Poster Presentation Clinical Oncology Society of Australia 2014 Annual Scientific Meeting

Assessment of surgical downstaging in an open-label Phase 2 trial of denosumab in patients with Giant Cell Tumour of Bone (#411)

Paul D Stalley 1 , Stefano Ferrari 2 , Piotr Rutkowski 3 , Robert J Grimer 4 , Sander PD Dijkstra 5 , Andrzej Pienkowski 3 , Gualter Vaz 6 , Leanne L Seeger 7 , Amy Feng 8 , Bruce A Bach 8
  1. Department of Orthopaedic Surgery, Royal Prince Alfred Hospital, Sydney, NSW, Australia
  2. Chemotherapy Unit, Istituto Ortopedico Rizzoli, Bologna, Italy
  3. Department of Soft Tissue/Bone Sarcoma and Melanoma, Maria Sklodowska-Curie Memorial Center and Institute of Oncology, Warsaw, Poland
  4. Orthopaedic Oncology Unit, Royal Orthopaedic Hospital, Birmingham, UK
  5. Department of Orthopedic Surgery, Leiden University Medical Center, Leiden, The Netherlands
  6. Department of Orthopedic Surgery, Edouard Herriot Hospital, Lyon, France
  7. Department of Radiology, David Geffen School of Medicine at University of California, Los Angeles, Los Angeles, CA, USA
  8. Amgen Inc, Thousand Oaks, California, USA

Aims: Surgical resection, the standard treatment for giant cell tumour of bone (GCTB), may be associated with severe morbidity and may not be curative for all lesions. In an open-label phase 2 study, treatment with denosumab was associated with delayed surgery and/or a less morbid procedure in most patients with resectable GCTB. We report an unplanned, interim analysis of surgical downstaging in patients with resectable GCTB whose initially planned surgery was associated with severe morbidity.

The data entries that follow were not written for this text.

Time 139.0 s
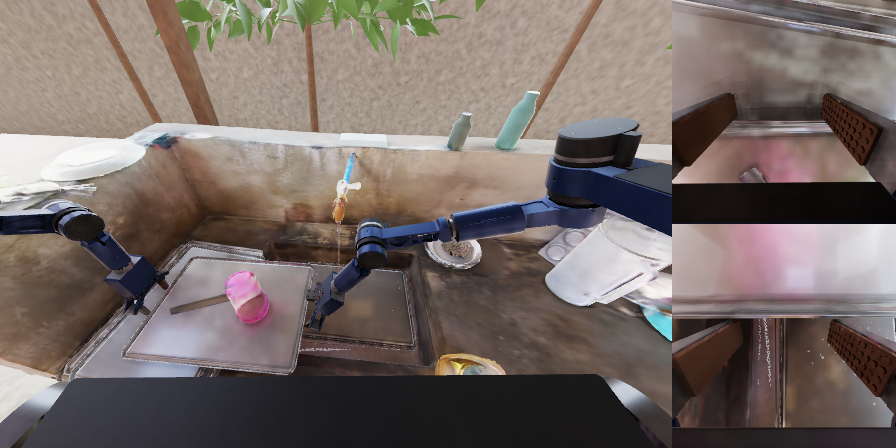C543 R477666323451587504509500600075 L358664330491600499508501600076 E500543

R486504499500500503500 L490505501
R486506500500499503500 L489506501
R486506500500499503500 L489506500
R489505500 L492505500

Methods: Adults or skeletally mature adolescents with resectable GCTB received denosumab 120 mg SC every 4 weeks and on study days 8 and 15. Planned and actual GCTB surgical procedures following treatment are reported. Procedure selection and timing were based on review of radiographic imaging and clinical response.

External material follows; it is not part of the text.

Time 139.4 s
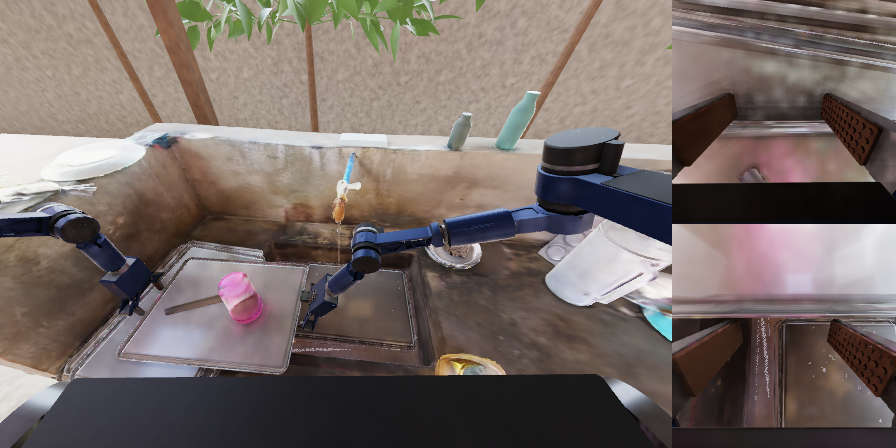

Results: Overall, 222 patients enrolled and were evaluable for surgical downstaging (men, 46%; median age, 34 years); most had lesions in the lower (n=117) and upper (n=62) extremities or pelvis/sacrum (n=33). In total, 193 (86%) patients either had no surgery (n=109; 48%) or had a less morbid procedure (n=84; 37%). All 222 patients received denosumab; median (range) time on denosumab was 14.1 (1.0−57.1) months for all patients and 17.5 (1.0−57.1) months for the 109 patients with no surgery. The proportions of patients with a planned surgical procedure who had not undergone surgery were: hemipelvectomy (n=8/10; 80%), amputation (n=32/40; 80%), joint/prosthesis replacement (n=6/25; 24%), joint resection/fusion (n=14/35; 56%), en bloc resection (n=31/85; 36%), en bloc excision (n=7/8; 88%), curettage (n=8/18; 44%). The native joint preservation rate was 96% in the 25 patients with a planned joint/prosthesis replacement and 86% in 35 patients with a planned joint resection/fusion.
Conclusions: Consistent with initial results, treatment with denosumab was associated with delayed invasive surgery or a less morbid procedure than was planned in most patients with resectable GCTB.